Split the data into train and test data using 80-20 partition.

set.seed(24)
ind <- sample(2, nrow(df), replace = TRUE, prob = c(0.8, 0.2))
train <- df[ind == 1, ]
test <- df[ind == 2, ]

Fit a linear regression model with BMI as dependent variable and age and sex as as predictors in te train data samples.

#Createing a linear regression with two variables
lm = lm(BMI~age + sex, data = train) 

Conduct residual analysis of the fitted model with graphs(suggestive), and tests (confirmative)

We made some assumptions about the data which must be met to fit a linear model (and for it to work successfully).Which are as follows: * The dataset must have normal relationship * Multivariate normality (Data points are normally distributed) * No auto-correlation (It occurs when the residuals are not independent from each other) * homoscedasticity (the residuals are equally distributed across the regression line)

We are now going to validate these points with graphical analysis and by conducting different tests.

Grapgical Analysis
#Plotting the model
plot(lm)

* While plotting the model, we get 4 graphs. First one gives us the residual plot. It shows the slightly non linear effect of the data as the line is not straight. So maybe we should fit the polynomial regression to capture the non linear effect of the data.But we can not say it for sure (we have to do confirmative analysis)

  • second plot tells us that the residuals are normally distributed because most of the data falls in qqline.

  • third plot shows homoskedascity as most of the variance of residuals are constant.

  • fourth plot shows the cook distance, the points with lesser cook distance are closely related as compared to points which are farther away.The points which are farther away are extreme values or outlines. In our plot some points are near and some points are far so we can not say the points are closely related.
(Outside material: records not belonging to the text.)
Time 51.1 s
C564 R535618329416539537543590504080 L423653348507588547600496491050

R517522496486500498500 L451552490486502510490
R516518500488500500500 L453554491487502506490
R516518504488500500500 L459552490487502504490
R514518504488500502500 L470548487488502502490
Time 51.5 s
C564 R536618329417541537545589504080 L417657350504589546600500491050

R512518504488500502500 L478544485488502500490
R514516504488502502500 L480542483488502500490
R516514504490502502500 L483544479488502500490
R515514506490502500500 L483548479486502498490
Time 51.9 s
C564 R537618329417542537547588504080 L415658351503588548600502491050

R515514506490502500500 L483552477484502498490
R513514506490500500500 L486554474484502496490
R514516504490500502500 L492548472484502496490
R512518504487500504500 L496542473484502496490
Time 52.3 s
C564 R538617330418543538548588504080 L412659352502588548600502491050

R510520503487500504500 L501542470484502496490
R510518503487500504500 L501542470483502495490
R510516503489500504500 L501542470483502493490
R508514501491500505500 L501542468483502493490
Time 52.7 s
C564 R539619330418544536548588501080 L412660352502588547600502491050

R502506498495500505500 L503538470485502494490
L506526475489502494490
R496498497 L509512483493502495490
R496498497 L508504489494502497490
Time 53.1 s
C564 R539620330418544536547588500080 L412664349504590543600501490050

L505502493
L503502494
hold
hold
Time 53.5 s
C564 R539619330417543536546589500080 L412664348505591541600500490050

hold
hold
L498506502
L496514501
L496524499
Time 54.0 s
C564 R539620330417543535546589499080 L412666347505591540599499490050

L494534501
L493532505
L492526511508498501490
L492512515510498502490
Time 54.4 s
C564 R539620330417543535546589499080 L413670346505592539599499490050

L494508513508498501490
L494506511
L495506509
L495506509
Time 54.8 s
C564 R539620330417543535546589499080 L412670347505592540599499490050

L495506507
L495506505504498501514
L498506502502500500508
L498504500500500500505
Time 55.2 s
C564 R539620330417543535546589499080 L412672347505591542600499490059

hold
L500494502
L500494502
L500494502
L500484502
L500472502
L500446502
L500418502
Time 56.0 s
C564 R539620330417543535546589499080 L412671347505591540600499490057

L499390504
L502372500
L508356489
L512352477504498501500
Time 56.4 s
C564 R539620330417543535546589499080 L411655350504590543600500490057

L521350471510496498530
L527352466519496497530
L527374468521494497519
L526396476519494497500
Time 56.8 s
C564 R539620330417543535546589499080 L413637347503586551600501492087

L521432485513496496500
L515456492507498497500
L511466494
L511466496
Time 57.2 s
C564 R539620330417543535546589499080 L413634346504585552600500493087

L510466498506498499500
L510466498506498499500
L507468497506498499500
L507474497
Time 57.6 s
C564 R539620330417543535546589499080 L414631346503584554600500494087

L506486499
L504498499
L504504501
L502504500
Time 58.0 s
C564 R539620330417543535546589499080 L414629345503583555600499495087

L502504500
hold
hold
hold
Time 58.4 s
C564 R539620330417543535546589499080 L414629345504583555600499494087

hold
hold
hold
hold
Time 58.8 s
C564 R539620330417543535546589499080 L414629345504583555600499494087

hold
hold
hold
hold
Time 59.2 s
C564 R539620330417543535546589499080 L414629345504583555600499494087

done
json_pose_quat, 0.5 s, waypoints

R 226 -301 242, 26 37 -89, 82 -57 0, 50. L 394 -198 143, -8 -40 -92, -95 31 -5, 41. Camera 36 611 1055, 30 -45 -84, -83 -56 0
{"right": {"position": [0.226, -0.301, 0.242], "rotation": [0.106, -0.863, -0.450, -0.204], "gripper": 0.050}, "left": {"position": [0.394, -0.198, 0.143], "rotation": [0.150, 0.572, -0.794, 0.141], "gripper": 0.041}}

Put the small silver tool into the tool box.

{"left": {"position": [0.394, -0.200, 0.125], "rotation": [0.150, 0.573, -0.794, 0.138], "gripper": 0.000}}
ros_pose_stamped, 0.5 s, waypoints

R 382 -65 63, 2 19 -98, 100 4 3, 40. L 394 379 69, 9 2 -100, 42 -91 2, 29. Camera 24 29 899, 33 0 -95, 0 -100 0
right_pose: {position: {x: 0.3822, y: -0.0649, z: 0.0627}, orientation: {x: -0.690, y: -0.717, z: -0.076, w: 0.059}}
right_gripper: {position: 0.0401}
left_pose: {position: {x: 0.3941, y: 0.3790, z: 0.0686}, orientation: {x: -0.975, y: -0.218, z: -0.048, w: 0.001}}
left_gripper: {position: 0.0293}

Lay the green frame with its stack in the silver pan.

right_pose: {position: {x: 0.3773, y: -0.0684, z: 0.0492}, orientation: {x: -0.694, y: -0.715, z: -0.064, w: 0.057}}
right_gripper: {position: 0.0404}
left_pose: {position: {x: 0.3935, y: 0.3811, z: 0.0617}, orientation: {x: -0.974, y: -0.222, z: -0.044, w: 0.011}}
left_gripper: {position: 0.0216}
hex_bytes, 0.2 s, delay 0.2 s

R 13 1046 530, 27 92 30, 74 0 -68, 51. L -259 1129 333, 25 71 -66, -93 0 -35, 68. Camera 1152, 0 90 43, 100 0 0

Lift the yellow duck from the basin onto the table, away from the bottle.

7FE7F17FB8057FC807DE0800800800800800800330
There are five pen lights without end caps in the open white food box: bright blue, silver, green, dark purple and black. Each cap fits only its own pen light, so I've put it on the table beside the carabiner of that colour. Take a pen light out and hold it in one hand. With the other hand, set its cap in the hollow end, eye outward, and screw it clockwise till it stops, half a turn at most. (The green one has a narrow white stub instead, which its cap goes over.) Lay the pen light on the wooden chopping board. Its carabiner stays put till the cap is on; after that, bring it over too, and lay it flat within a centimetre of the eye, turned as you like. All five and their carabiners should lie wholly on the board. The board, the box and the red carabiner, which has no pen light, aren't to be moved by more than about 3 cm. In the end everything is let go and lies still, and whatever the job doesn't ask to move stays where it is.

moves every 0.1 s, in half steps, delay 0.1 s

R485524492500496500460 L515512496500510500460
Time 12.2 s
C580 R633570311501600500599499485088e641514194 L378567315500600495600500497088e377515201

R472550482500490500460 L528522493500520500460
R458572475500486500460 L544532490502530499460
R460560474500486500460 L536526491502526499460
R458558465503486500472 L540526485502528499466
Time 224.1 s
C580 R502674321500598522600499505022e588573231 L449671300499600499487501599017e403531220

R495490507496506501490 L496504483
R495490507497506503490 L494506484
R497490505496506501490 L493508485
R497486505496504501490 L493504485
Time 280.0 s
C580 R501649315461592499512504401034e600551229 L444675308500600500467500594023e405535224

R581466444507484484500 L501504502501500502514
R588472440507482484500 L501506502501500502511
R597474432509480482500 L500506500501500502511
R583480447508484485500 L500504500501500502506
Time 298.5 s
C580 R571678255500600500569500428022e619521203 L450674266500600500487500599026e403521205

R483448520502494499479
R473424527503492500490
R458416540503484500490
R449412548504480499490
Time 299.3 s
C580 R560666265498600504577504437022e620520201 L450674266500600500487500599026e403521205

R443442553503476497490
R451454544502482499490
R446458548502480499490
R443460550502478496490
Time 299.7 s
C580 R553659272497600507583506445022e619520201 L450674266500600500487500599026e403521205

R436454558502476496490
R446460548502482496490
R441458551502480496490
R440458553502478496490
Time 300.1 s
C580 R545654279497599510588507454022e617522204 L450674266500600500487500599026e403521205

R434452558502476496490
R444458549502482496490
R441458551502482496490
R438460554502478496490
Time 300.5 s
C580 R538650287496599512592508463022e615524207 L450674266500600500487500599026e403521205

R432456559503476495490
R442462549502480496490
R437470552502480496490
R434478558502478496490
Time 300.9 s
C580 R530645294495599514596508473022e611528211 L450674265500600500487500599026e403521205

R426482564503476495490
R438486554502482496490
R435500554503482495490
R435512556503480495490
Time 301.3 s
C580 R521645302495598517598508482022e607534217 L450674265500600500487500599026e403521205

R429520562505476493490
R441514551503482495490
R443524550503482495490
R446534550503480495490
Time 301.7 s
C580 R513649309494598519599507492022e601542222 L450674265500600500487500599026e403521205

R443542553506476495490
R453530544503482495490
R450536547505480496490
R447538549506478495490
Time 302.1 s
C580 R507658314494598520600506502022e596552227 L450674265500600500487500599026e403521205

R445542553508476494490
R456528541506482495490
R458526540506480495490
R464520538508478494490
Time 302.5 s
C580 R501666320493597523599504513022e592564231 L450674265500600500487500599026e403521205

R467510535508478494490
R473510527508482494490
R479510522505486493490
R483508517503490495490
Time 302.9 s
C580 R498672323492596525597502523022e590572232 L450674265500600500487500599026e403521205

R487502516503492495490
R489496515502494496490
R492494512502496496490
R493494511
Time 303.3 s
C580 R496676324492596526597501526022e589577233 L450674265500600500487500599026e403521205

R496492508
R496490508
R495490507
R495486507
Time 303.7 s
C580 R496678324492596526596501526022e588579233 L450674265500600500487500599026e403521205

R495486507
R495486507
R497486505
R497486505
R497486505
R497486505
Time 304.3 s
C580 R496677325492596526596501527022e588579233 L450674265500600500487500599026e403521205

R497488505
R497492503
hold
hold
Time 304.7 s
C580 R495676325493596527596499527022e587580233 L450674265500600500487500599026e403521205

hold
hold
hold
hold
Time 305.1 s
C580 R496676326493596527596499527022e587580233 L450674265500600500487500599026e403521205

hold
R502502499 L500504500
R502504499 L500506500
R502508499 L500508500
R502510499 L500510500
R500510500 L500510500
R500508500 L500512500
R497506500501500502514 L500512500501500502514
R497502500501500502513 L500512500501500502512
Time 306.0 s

We should confirm this with confirmitive (test) analysis.

Confirmitive analysis
library(car)
library(lmtest)
#Test of linearity
summary(lm$residuals)
##     Min.  1st Qu.   Median     Mean  3rd Qu.     Max. 
## -16.0507  -7.3132   0.2184   0.0000   7.8228  15.1005
#Test of autocorreation
durbinWatsonTest(lm)
##  lag Autocorrelation D-W Statistic p-value
##    1     -0.02801735      2.055991   0.468
##  Alternative hypothesis: rho != 0
#Test of normality
shapiro.test(lm$residuals)
## 
##  Shapiro-Wilk normality test
## 
## data:  lm$residuals
## W = 0.95692, p-value = 1.587e-14
#Test for homoskedascity
bptest(lm)
## 
##  studentized Breusch-Pagan test
## 
## data:  lm
## BP = 4.2896, df = 2, p-value = 0.1171

As the mean of the residuals is zero it suggests that the residuals are linear.

The p- value for autocorrelation is 0.692 which is greater than 0.05 obviously. So there is no auto correlation present.

For the test of normality, we did shapiro test. The p-value is 2.31e-14 which is less than 0.05. It suggested that the distribution does not follow the normal distribution.

The p-value in the homoskedascity is 0.6247 which is greater than 0.05 so it confirms that, there is homoskascity. Or the variances are equally distributed.

As our data did not pass the LINE test we should not be using this to model to predict.

Use the fitted model to predict the random test data sample.

library(dplyr)
predictions <- lm %>% predict(test)

Get R-Squared, MSE and RMSE for training as well a test data and interpret them carefully

#Saving predicted values:
data <- data.frame(pred = predict(lm), actual = train$BMI)

#For training data
library(caret)
predictions <- lm %>% predict(train)
R2_train = R2(predictions,train$BMI)
RMSE_train = RMSE(predictions,train$BMI)
MAE_train = MAE(predictions, train$BMI)
(R2_train)
## [1] 0.001775567
#For testing data
predictions_test <- lm %>% predict(test)
R2_test = R2(predictions_test,test$BMI)
RMSE_test = RMSE(predictions_test,test$BMI)
MAE_test = MAE(predictions_test, train$BMI)
(R2_test)
## [1] 0.009710952

With the values of R squared from both training as well as test test data,we can say that the value of R2 is far too less to accept this linear model. Our residual analysis had also failed suggesting that we can not fit the linear model. We fitted the model anyway and the value of R2 also confined it. So everything suggested we can not fit linear model in this data. We can try either polynomial regression model or any other models for this data.